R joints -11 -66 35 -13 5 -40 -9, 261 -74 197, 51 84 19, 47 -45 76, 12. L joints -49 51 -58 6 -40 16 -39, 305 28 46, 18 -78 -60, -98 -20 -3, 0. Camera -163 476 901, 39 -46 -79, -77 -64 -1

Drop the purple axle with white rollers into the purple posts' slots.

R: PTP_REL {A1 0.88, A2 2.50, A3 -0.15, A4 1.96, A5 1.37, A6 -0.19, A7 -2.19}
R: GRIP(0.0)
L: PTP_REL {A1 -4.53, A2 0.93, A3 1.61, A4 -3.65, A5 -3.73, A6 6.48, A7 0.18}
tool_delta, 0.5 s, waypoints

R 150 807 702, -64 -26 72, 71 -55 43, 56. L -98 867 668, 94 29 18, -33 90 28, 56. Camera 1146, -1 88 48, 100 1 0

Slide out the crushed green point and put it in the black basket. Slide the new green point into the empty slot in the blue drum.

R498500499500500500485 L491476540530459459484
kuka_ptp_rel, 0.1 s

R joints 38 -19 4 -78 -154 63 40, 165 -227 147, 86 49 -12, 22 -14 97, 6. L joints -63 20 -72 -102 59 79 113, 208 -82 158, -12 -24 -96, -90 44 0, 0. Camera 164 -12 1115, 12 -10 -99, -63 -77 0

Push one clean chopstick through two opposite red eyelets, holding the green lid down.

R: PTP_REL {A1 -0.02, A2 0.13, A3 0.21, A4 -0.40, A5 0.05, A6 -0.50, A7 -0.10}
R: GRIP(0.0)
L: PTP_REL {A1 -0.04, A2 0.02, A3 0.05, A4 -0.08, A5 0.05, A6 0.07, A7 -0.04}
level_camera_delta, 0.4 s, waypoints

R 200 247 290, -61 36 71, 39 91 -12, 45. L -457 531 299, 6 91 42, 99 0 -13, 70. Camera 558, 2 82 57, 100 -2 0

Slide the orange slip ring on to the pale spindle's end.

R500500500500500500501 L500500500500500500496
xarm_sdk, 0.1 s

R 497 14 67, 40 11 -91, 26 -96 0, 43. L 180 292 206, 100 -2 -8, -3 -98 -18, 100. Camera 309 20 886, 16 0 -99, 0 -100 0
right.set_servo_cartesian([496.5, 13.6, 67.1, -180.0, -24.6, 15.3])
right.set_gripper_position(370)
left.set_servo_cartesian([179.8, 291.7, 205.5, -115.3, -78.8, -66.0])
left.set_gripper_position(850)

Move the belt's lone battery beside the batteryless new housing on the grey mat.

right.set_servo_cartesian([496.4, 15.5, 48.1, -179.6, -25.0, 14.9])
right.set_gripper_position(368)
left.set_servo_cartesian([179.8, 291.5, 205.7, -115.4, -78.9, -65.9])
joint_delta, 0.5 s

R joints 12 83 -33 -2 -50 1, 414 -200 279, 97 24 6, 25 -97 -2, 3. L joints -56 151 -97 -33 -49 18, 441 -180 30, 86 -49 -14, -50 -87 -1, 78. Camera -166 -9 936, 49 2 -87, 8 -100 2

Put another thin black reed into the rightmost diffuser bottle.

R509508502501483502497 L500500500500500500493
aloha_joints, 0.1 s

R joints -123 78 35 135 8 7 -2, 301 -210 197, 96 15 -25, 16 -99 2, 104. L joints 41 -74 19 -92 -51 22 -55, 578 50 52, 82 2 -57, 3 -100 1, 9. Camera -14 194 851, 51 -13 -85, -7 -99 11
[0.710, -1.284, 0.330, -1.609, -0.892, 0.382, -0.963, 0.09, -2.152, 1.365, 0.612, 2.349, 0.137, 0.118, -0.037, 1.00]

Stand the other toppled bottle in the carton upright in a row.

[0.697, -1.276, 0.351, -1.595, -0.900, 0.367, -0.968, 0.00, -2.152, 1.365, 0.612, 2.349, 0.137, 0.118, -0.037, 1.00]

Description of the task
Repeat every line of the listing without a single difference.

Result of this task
R joints -11 -66 35 -13 5 -40 -9, 261 -74 197, 51 84 19, 47 -45 76, 12. L joints -49 51 -58 6 -40 16 -39, 305 28 46, 18 -78 -60, -98 -20 -3, 0. Camera -163 476 901, 39 -46 -79, -77 -64 -1

Drop the purple axle with white rollers into the purple posts' slots.

R: PTP_REL {A1 0.88, A2 2.50, A3 -0.15, A4 1.96, A5 1.37, A6 -0.19, A7 -2.19}
R: GRIP(0.0)
L: PTP_REL {A1 -4.53, A2 0.93, A3 1.61, A4 -3.65, A5 -3.73, A6 6.48, A7 0.18}
tool_delta, 0.5 s, waypoints

R 150 807 702, -64 -26 72, 71 -55 43, 56. L -98 867 668, 94 29 18, -33 90 28, 56. Camera 1146, -1 88 48, 100 1 0

Slide out the crushed green point and put it in the black basket. Slide the new green point into the empty slot in the blue drum.

R498500499500500500485 L491476540530459459484
kuka_ptp_rel, 0.1 s

R joints 38 -19 4 -78 -154 63 40, 165 -227 147, 86 49 -12, 22 -14 97, 6. L joints -63 20 -72 -102 59 79 113, 208 -82 158, -12 -24 -96, -90 44 0, 0. Camera 164 -12 1115, 12 -10 -99, -63 -77 0

Push one clean chopstick through two opposite red eyelets, holding the green lid down.

R: PTP_REL {A1 -0.02, A2 0.13, A3 0.21, A4 -0.40, A5 0.05, A6 -0.50, A7 -0.10}
R: GRIP(0.0)
L: PTP_REL {A1 -0.04, A2 0.02, A3 0.05, A4 -0.08, A5 0.05, A6 0.07, A7 -0.04}
level_camera_delta, 0.4 s, waypoints

R 200 247 290, -61 36 71, 39 91 -12, 45. L -457 531 299, 6 91 42, 99 0 -13, 70. Camera 558, 2 82 57, 100 -2 0

Slide the orange slip ring on to the pale spindle's end.

R500500500500500500501 L500500500500500500496
xarm_sdk, 0.1 s

R 497 14 67, 40 11 -91, 26 -96 0, 43. L 180 292 206, 100 -2 -8, -3 -98 -18, 100. Camera 309 20 886, 16 0 -99, 0 -100 0
right.set_servo_cartesian([496.5, 13.6, 67.1, -180.0, -24.6, 15.3])
right.set_gripper_position(370)
left.set_servo_cartesian([179.8, 291.7, 205.5, -115.3, -78.8, -66.0])
left.set_gripper_position(850)

Move the belt's lone battery beside the batteryless new housing on the grey mat.

right.set_servo_cartesian([496.4, 15.5, 48.1, -179.6, -25.0, 14.9])
right.set_gripper_position(368)
left.set_servo_cartesian([179.8, 291.5, 205.7, -115.4, -78.9, -65.9])
joint_delta, 0.5 s

R joints 12 83 -33 -2 -50 1, 414 -200 279, 97 24 6, 25 -97 -2, 3. L joints -56 151 -97 -33 -49 18, 441 -180 30, 86 -49 -14, -50 -87 -1, 78. Camera -166 -9 936, 49 2 -87, 8 -100 2

Put another thin black reed into the rightmost diffuser bottle.

R509508502501483502497 L500500500500500500493
aloha_joints, 0.1 s

R joints -123 78 35 135 8 7 -2, 301 -210 197, 96 15 -25, 16 -99 2, 104. L joints 41 -74 19 -92 -51 22 -55, 578 50 52, 82 2 -57, 3 -100 1, 9. Camera -14 194 851, 51 -13 -85, -7 -99 11
[0.710, -1.284, 0.330, -1.609, -0.892, 0.382, -0.963, 0.09, -2.152, 1.365, 0.612, 2.349, 0.137, 0.118, -0.037, 1.00]

Stand the other toppled bottle in the carton upright in a row.

[0.697, -1.276, 0.351, -1.595, -0.900, 0.367, -0.968, 0.00, -2.152, 1.365, 0.612, 2.349, 0.137, 0.118, -0.037, 1.00]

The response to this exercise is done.